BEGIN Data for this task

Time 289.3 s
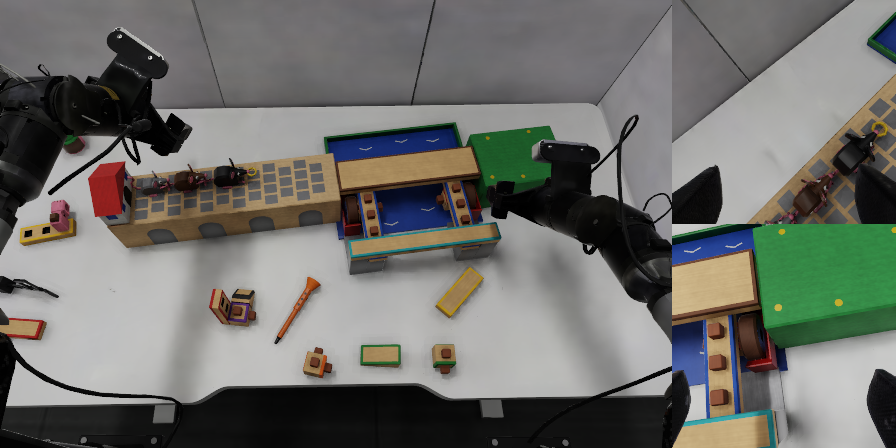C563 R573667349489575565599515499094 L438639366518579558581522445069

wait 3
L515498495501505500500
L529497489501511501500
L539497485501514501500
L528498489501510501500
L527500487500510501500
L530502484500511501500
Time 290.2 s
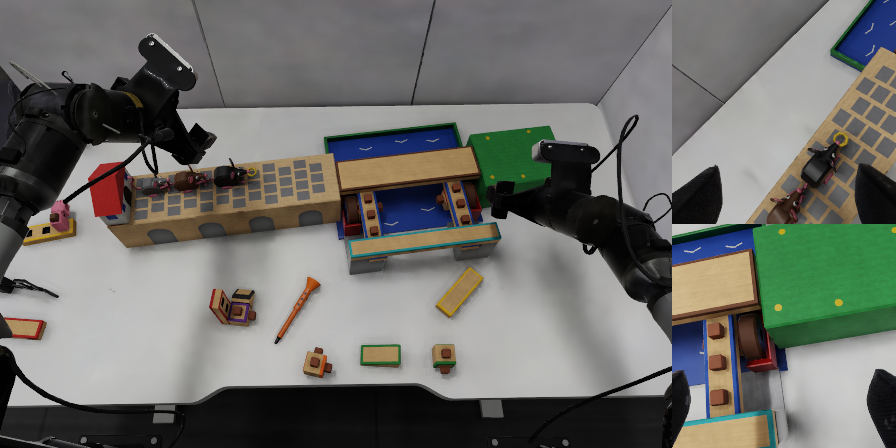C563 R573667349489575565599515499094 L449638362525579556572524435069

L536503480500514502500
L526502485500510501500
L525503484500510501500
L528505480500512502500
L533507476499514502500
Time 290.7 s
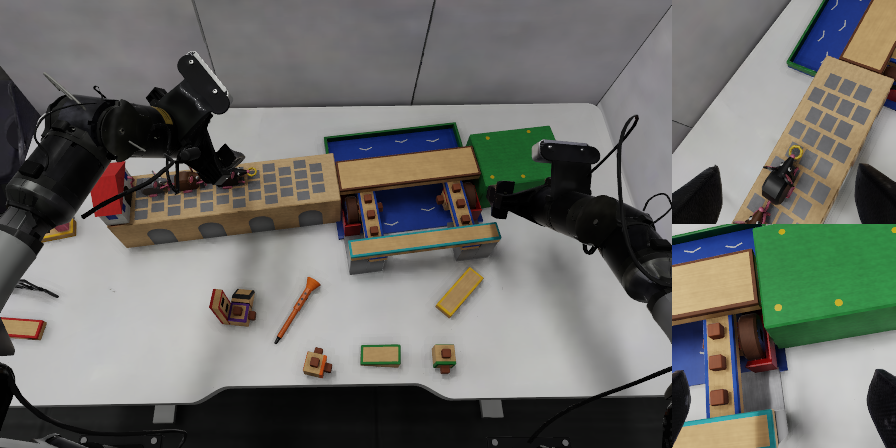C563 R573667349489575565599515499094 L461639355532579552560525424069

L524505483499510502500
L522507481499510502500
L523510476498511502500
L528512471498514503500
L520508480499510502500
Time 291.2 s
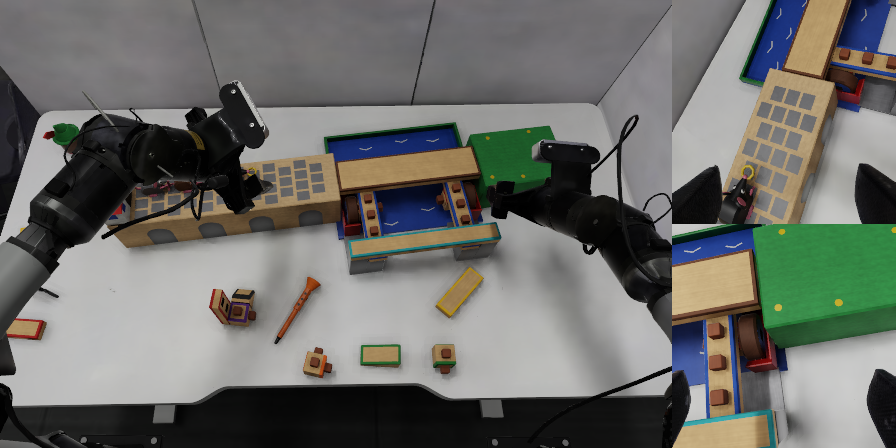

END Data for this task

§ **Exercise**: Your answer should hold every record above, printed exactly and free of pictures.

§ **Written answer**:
Time 289.3 s
C563 R573667349489575565599515499094 L438639366518579558581522445069

wait 3
L515498495501505500500
L529497489501511501500
L539497485501514501500
L528498489501510501500
L527500487500510501500
L530502484500511501500
Time 290.2 s
C563 R573667349489575565599515499094 L449638362525579556572524435069

L536503480500514502500
L526502485500510501500
L525503484500510501500
L528505480500512502500
L533507476499514502500
Time 290.7 s
C563 R573667349489575565599515499094 L461639355532579552560525424069

L524505483499510502500
L522507481499510502500
L523510476498511502500
L528512471498514503500
L520508480499510502500
Time 291.2 s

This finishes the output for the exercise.